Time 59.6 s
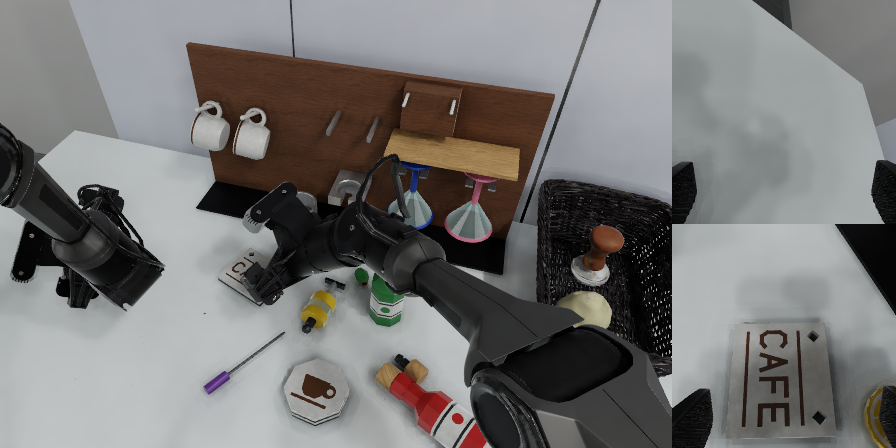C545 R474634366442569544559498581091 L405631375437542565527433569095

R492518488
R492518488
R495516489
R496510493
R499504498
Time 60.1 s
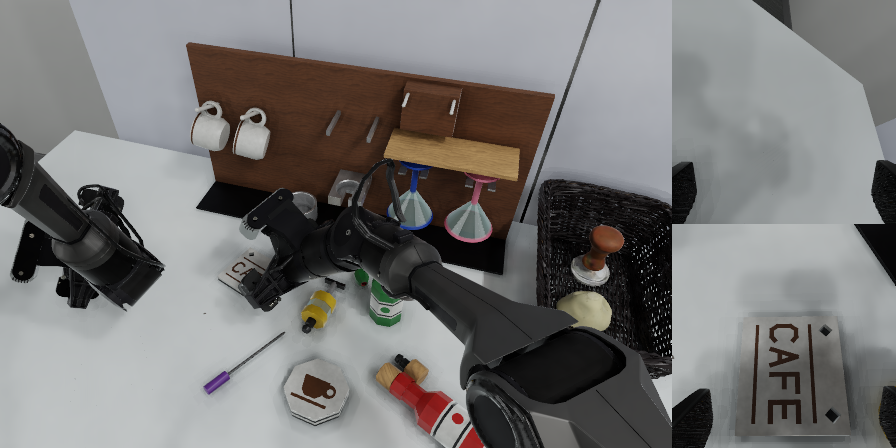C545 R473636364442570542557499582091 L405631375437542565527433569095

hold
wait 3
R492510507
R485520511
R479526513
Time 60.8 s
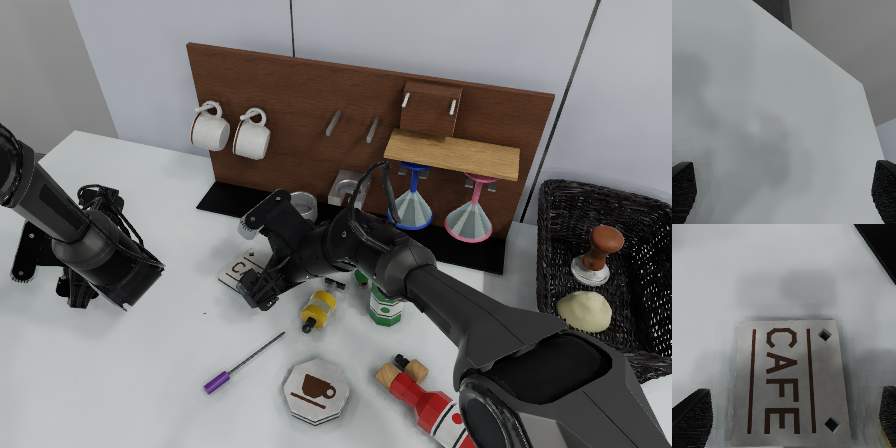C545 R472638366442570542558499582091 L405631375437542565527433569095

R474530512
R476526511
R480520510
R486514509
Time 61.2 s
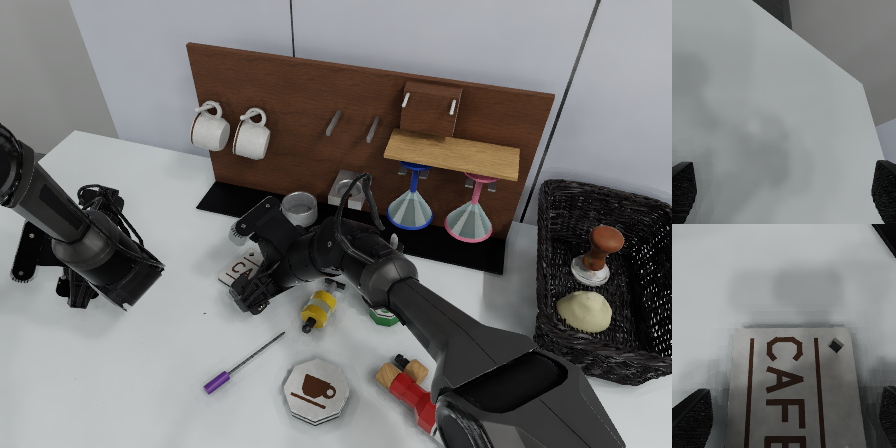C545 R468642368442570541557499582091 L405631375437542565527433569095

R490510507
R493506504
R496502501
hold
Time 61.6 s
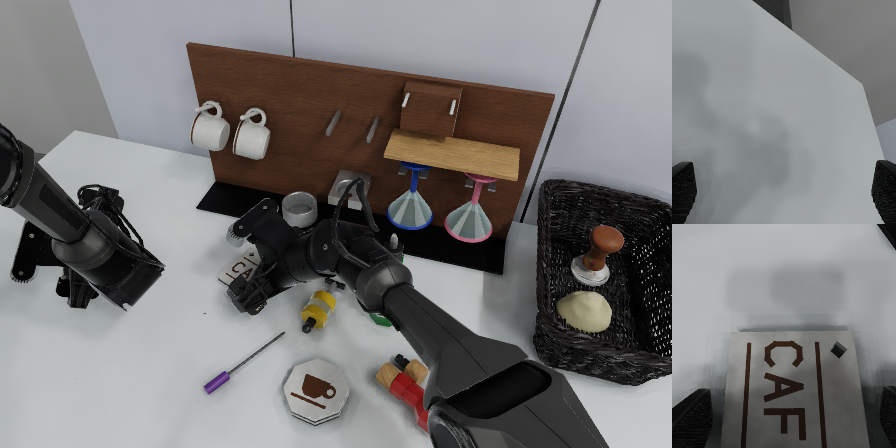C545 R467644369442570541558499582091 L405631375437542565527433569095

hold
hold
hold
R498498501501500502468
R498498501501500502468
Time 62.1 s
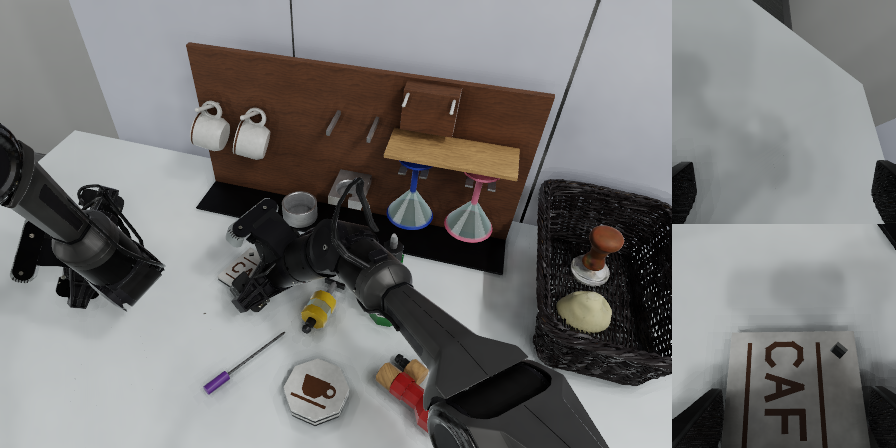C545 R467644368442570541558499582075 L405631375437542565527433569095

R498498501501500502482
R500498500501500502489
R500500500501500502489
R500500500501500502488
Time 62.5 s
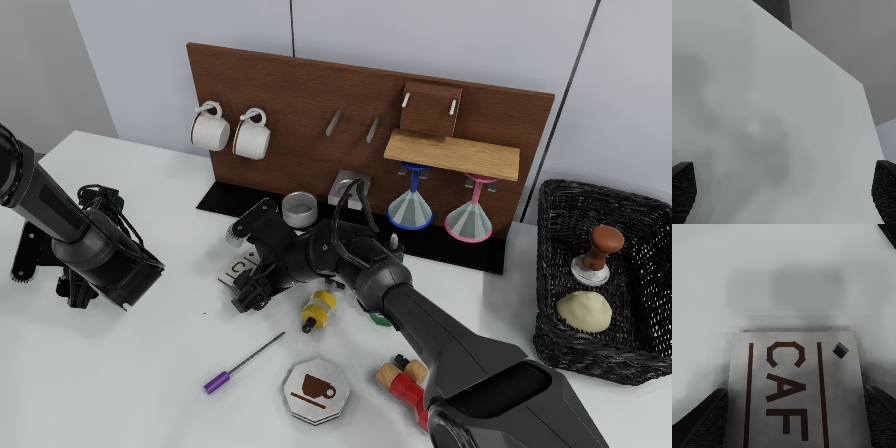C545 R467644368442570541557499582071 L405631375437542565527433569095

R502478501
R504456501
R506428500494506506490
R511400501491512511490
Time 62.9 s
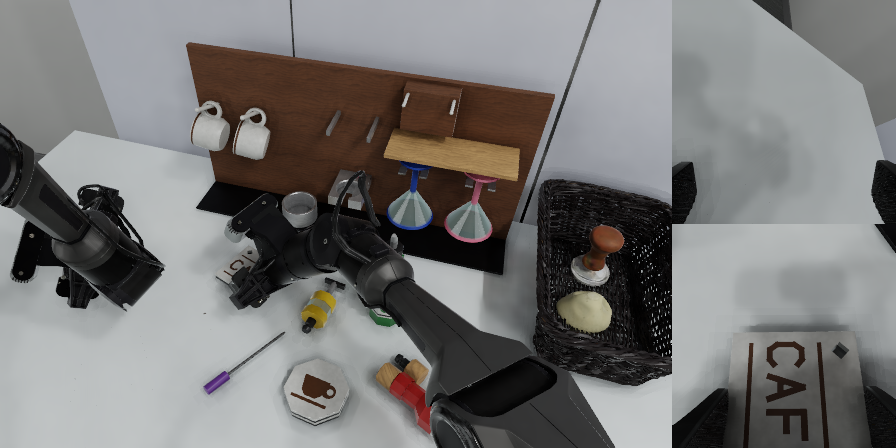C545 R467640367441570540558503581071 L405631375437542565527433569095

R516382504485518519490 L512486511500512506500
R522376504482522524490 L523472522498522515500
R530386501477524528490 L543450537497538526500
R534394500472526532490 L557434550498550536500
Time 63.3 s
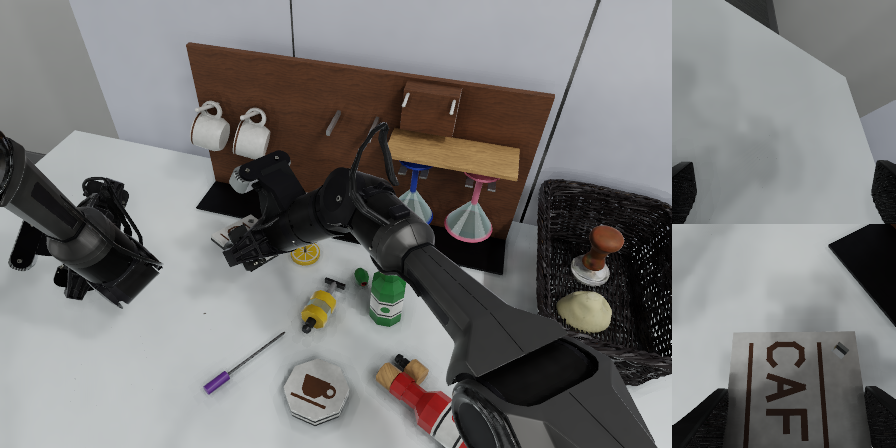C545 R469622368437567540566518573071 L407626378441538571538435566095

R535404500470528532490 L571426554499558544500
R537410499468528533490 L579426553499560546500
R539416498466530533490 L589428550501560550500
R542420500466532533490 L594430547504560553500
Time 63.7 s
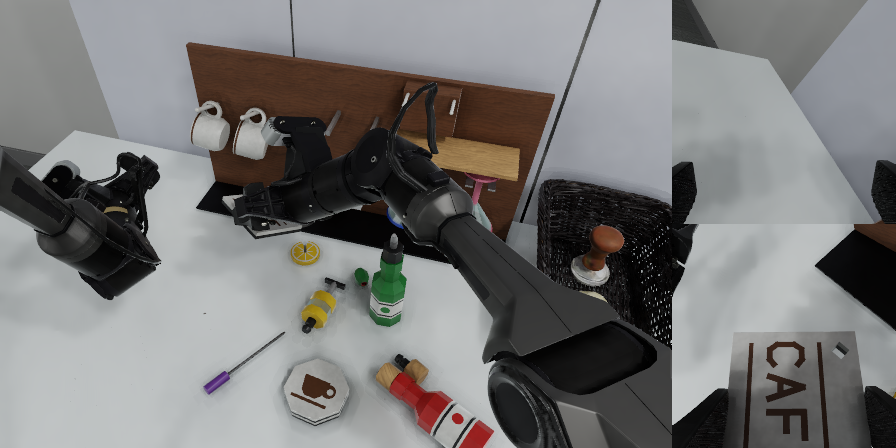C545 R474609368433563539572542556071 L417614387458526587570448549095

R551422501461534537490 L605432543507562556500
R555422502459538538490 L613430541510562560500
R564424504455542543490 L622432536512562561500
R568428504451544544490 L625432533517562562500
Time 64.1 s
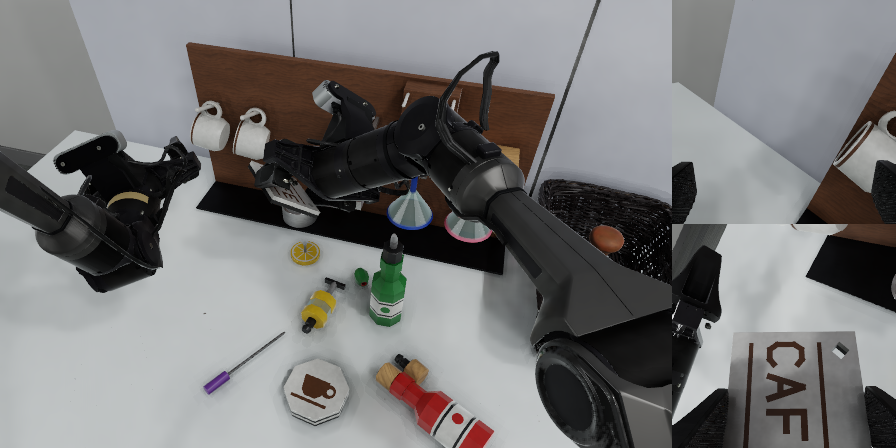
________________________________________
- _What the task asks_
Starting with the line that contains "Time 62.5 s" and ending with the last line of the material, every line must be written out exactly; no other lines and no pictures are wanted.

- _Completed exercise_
Time 62.5 s
C545 R467644368442570541557499582071 L405631375437542565527433569095

R502478501
R504456501
R506428500494506506490
R511400501491512511490
Time 62.9 s
C545 R467640367441570540558503581071 L405631375437542565527433569095

R516382504485518519490 L512486511500512506500
R522376504482522524490 L523472522498522515500
R530386501477524528490 L543450537497538526500
R534394500472526532490 L557434550498550536500
Time 63.3 s
C545 R469622368437567540566518573071 L407626378441538571538435566095

R535404500470528532490 L571426554499558544500
R537410499468528533490 L579426553499560546500
R539416498466530533490 L589428550501560550500
R542420500466532533490 L594430547504560553500
Time 63.7 s
C545 R474609368433563539572542556071 L417614387458526587570448549095

R551422501461534537490 L605432543507562556500
R555422502459538538490 L613430541510562560500
R564424504455542543490 L622432536512562561500
R568428504451544544490 L625432533517562562500
Time 64.1 s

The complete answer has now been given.